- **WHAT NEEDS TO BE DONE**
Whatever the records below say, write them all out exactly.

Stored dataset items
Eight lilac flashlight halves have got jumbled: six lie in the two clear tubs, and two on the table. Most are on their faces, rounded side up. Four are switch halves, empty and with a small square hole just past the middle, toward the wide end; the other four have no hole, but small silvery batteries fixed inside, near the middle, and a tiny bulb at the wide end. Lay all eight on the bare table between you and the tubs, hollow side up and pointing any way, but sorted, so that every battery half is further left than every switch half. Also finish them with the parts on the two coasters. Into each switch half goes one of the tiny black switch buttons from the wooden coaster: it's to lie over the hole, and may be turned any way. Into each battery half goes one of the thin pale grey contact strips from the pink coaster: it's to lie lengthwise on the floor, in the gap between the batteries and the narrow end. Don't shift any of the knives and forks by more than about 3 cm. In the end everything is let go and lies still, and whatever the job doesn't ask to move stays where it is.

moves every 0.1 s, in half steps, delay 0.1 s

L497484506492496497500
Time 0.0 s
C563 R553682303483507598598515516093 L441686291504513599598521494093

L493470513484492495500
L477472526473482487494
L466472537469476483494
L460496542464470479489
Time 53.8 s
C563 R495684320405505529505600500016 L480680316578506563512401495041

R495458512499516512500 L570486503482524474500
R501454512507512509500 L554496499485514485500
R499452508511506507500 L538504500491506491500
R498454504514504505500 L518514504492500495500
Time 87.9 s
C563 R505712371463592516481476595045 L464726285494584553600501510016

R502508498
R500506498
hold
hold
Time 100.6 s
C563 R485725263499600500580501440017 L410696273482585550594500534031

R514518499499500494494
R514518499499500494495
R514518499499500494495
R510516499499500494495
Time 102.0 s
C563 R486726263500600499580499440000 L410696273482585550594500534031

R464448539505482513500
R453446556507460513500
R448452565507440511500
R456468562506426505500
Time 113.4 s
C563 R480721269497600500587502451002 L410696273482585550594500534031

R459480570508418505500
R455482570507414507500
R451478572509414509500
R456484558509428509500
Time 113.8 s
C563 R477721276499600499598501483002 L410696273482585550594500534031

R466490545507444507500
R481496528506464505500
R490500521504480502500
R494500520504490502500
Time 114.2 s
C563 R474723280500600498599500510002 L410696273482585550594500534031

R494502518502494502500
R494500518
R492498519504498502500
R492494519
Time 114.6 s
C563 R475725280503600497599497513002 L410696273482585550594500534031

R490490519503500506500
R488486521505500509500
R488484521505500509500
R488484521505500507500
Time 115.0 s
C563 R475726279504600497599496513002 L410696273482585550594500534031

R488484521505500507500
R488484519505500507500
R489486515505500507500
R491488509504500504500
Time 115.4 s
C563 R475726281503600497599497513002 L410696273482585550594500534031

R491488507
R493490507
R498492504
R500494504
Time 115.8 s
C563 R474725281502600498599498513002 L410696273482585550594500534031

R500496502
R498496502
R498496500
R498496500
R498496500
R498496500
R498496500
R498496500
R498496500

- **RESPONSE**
Eight lilac flashlight halves have got jumbled: six lie in the two clear tubs, and two on the table. Most are on their faces, rounded side up. Four are switch halves, empty and with a small square hole just past the middle, toward the wide end; the other four have no hole, but small silvery batteries fixed inside, near the middle, and a tiny bulb at the wide end. Lay all eight on the bare table between you and the tubs, hollow side up and pointing any way, but sorted, so that every battery half is further left than every switch half. Also finish them with the parts on the two coasters. Into each switch half goes one of the tiny black switch buttons from the wooden coaster: it's to lie over the hole, and may be turned any way. Into each battery half goes one of the thin pale grey contact strips from the pink coaster: it's to lie lengthwise on the floor, in the gap between the batteries and the narrow end. Don't shift any of the knives and forks by more than about 3 cm. In the end everything is let go and lies still, and whatever the job doesn't ask to move stays where it is.

moves every 0.1 s, in half steps, delay 0.1 s

L497484506492496497500
Time 0.0 s
C563 R553682303483507598598515516093 L441686291504513599598521494093

L493470513484492495500
L477472526473482487494
L466472537469476483494
L460496542464470479489
Time 53.8 s
C563 R495684320405505529505600500016 L480680316578506563512401495041

R495458512499516512500 L570486503482524474500
R501454512507512509500 L554496499485514485500
R499452508511506507500 L538504500491506491500
R498454504514504505500 L518514504492500495500
Time 87.9 s
C563 R505712371463592516481476595045 L464726285494584553600501510016

R502508498
R500506498
hold
hold
Time 100.6 s
C563 R485725263499600500580501440017 L410696273482585550594500534031

R514518499499500494494
R514518499499500494495
R514518499499500494495
R510516499499500494495
Time 102.0 s
C563 R486726263500600499580499440000 L410696273482585550594500534031

R464448539505482513500
R453446556507460513500
R448452565507440511500
R456468562506426505500
Time 113.4 s
C563 R480721269497600500587502451002 L410696273482585550594500534031

R459480570508418505500
R455482570507414507500
R451478572509414509500
R456484558509428509500
Time 113.8 s
C563 R477721276499600499598501483002 L410696273482585550594500534031

R466490545507444507500
R481496528506464505500
R490500521504480502500
R494500520504490502500
Time 114.2 s
C563 R474723280500600498599500510002 L410696273482585550594500534031

R494502518502494502500
R494500518
R492498519504498502500
R492494519
Time 114.6 s
C563 R475725280503600497599497513002 L410696273482585550594500534031

R490490519503500506500
R488486521505500509500
R488484521505500509500
R488484521505500507500
Time 115.0 s
C563 R475726279504600497599496513002 L410696273482585550594500534031

R488484521505500507500
R488484519505500507500
R489486515505500507500
R491488509504500504500
Time 115.4 s
C563 R475726281503600497599497513002 L410696273482585550594500534031

R491488507
R493490507
R498492504
R500494504
Time 115.8 s
C563 R474725281502600498599498513002 L410696273482585550594500534031

R500496502
R498496502
R498496500
R498496500
R498496500
R498496500
R498496500
R498496500
R498496500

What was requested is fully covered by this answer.